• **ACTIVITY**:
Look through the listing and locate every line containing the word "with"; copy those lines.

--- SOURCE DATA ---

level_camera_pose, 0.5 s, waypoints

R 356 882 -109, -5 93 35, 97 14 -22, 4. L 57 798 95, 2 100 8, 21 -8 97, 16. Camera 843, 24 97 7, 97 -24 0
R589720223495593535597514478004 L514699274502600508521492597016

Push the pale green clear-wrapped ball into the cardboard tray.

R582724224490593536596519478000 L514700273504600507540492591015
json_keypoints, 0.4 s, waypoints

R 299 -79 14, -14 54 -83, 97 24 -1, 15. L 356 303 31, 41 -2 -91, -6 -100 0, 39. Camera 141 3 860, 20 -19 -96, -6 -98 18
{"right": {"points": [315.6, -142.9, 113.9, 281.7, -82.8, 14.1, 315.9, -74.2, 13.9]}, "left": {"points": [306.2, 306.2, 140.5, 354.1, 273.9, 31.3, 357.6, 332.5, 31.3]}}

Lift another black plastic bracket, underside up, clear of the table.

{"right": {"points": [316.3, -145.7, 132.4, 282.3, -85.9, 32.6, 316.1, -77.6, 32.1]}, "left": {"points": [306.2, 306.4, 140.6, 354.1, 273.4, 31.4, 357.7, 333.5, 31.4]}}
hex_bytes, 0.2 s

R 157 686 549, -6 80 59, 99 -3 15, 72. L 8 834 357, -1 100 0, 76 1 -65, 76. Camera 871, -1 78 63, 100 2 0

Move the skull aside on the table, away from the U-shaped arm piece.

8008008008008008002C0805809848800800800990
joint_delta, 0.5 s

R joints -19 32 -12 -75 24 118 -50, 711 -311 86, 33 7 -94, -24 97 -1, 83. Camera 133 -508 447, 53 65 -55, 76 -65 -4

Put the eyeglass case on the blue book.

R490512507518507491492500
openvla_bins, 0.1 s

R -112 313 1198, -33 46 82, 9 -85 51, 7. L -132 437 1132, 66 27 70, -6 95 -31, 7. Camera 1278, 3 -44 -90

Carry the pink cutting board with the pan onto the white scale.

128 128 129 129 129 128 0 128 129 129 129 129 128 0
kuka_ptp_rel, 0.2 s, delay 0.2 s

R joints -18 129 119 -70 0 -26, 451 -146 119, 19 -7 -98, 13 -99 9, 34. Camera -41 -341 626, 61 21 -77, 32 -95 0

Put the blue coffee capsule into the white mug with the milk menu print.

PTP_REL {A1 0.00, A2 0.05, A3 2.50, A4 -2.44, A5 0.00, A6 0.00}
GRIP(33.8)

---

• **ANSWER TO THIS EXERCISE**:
Carry the pink cutting board with the pan onto the white scale.
Put the blue coffee capsule into the white mug with the milk menu print.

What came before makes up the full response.